2.2. Plot Establishment and Tree Census

We established thirty noncontiguous 100 m × 100 m (1-ha plot) distributed around the study area along altitudinal transects, as shown in Figure 1. To do this, we first surveyed a 100 m square area by placing stakes at the four corners of the intended area. Subsequently, we divided the 100 m square area into 25 quadrats of 20 m square each while avoiding destruction of all woody plants, using a Suunto^® KB14 compass (Suunto ^®, Vantaa, Finland) and measuring tapes. A consumer grade Garmin^® 62 GNSS device (Garmin^®, Olathe, KS, USA) was used to geolocate each 1-ha plot, by recording positions every 20 m around the plot contour to attenuate the effect of signal scattering in the vegetation [38]. We then censused all trees by the following methods: (i) the diameter of all woody stems (excluding lianas) ≥ 10 cm at 1.3 m breast height (DBH) or above buttresses and deformations was measured using a diameter tape. (ii) Maximum height of at least 40 trees within each 1-ha plot across the full DBH range was measured using a Trimble^® LaserAce™ 1000 rangefinder (Trimble^®, Westminster, CO, USA). The sine method was used to measure maximum tree height [39], which is done by standing at a given distance from the tree and open canopy, using the LaserAce™ 1000 rangefinder to measure the distance to the top and base of the tree and the angles from horizontal. (iii) We identified all trees to species level based on our field experience but also collected botanical samples for herbarium verification. All voucher specimens are stored at the University of Kisangani and the herbarium of the Université Libre de Bruxelles (BRLU). Nomenclature of plant families follows the Angiosperm Phylogeny Groups IV [40] and species names are according to the 2016 African Plants Database (version 3.4.0) [41].

2.3. Soil Data

Four soil samples were collected along the central diagonal of each plot. We focused soil collection on the upper 0–30 cm layer (excluding litter) to make comparisons with other local and regional studies ([29] in review). We collected 60 g from each point and 120 soil samples in total from the 30 1-ha plots. Each sample was numbered, separately air-dried and sieved with a 2 mm sieve prior to analyzing soil textural properties and a 0.5 mm sieve prior to analyzing chemical properties of the soil. The percentage proportion of clay (%, < 2 µm), silt (%, 2–50 µm) and sand (%, 50 µm–2 mm) were obtained by pipette sedimentation column. Soil pH was measured by 1:2.5 soil:deionized water ratio. Total organic carbon (C g/100) and total nitrogen (N g/100) were first analyzed by dry combustion and measured using a thermal conductive detector. Available phosphorus (P mg/kg) was extracted at pH 8.5 using 0.5 M ammonium fluoride and 0.5 M sodium bicarbonate via the spectrometric method. The concentration of calcium (Ca mg/kg), magnesium (Mg mg/kg) and potassium (K mg/kg) were extracted during saturation using 1M ammonium acetate and the residues were washed with ethyl alcohol. Soil analysis was conducted in the Laboratoire pédologique de l’Institut Facultaire des Sciences Agronomiques de Yangambi (IFA-Yangambi, DR Congo).

2.4. Topographic Data

We used the centroids of the 20 GPS coordinates of each 1-ha plot (see Section 2.2) to extract four variables proxies of local topography and hydromorphy, namely, the height above nearest drainage (HAND) index [42], topographic moisture index (TMI) [43], plot altitude, flow accumulation and slope. Data for these variables were at 1-arc second (30-m) resolution from Shuttle Radar Topography Mission (SRTM). This was obtainable at USGS-EarthExplorer (https://earthexplorer.usgs.gov/) by means of the routines implemented in RSAGA [44]. The same data were used to visualize the distribution of the plots.

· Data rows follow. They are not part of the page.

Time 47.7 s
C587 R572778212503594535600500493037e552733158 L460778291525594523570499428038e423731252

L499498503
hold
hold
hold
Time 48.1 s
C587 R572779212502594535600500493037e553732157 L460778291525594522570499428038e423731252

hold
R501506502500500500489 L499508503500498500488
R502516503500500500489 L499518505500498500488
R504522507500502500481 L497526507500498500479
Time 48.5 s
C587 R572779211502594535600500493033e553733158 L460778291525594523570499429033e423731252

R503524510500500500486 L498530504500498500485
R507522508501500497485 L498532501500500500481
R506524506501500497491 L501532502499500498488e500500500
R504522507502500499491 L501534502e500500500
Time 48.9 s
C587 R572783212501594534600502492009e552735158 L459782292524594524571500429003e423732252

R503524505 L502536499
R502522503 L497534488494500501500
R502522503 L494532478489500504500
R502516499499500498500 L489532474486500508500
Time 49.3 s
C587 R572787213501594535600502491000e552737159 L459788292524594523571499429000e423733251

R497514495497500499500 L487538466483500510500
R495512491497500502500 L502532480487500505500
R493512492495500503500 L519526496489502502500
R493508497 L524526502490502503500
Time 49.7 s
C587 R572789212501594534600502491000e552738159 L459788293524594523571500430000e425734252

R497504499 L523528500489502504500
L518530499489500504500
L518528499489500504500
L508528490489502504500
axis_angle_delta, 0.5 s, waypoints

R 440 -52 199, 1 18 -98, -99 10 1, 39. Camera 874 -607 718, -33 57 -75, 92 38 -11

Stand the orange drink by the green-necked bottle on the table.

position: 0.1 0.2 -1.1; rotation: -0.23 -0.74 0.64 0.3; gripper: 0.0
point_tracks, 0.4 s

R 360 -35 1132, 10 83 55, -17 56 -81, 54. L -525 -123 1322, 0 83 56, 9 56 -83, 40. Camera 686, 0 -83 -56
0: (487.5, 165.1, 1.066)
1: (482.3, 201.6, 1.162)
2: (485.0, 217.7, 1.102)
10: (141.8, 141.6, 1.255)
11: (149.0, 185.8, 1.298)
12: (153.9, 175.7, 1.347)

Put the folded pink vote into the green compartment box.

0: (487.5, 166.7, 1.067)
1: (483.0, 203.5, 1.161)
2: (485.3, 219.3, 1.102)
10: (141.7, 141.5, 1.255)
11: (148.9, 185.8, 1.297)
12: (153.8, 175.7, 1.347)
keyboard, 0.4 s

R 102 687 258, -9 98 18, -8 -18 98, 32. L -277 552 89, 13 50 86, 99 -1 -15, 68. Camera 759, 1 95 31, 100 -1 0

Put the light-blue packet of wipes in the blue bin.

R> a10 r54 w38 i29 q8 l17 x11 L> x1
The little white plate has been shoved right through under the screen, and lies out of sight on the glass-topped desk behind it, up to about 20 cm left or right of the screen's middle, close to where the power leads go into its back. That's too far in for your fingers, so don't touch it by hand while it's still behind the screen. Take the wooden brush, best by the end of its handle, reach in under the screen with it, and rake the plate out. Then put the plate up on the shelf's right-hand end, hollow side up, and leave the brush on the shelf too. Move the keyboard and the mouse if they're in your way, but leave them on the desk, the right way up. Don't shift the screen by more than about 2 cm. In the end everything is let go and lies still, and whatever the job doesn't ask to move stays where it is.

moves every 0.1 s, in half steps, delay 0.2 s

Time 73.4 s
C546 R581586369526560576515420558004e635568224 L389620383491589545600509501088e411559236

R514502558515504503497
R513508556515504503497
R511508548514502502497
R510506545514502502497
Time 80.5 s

2.5. Forest Stand Attributes

Five parameters describing forest attributes were calculated, including maximum tree height, basal area, stem density, wood density and quadratic diameter. We used the randomly selected trees heights measured from the 1-ha plots (40 to 191 trees measured per plot; Table S1) to predict the heights of unmeasured trees. To do this, we calibrated, for each plot, an allometric model of the Weibull form (Equation (1)) [45], using the modelHD function in the BIOMASS R-package [46]. We calculated the tree basal area (G, m², Equation (2)) as the sum of individual tree sections (diameter) at breast height in each plot. Stem density (N, counts), quadratic mean diameter (Dg, cm, Equation (3)), mean height (H, m) and mean wood density weighted basal area (WD, g cm⁻³) were also derived. We employed Equation (4) of [47] to predict tree above-ground biomass (AGB, Mg ha⁻¹; Equation (4)) based on individual’s DBH, tree height (H) and species mean wood density (WD) from the global repository (DRYAD; [48]).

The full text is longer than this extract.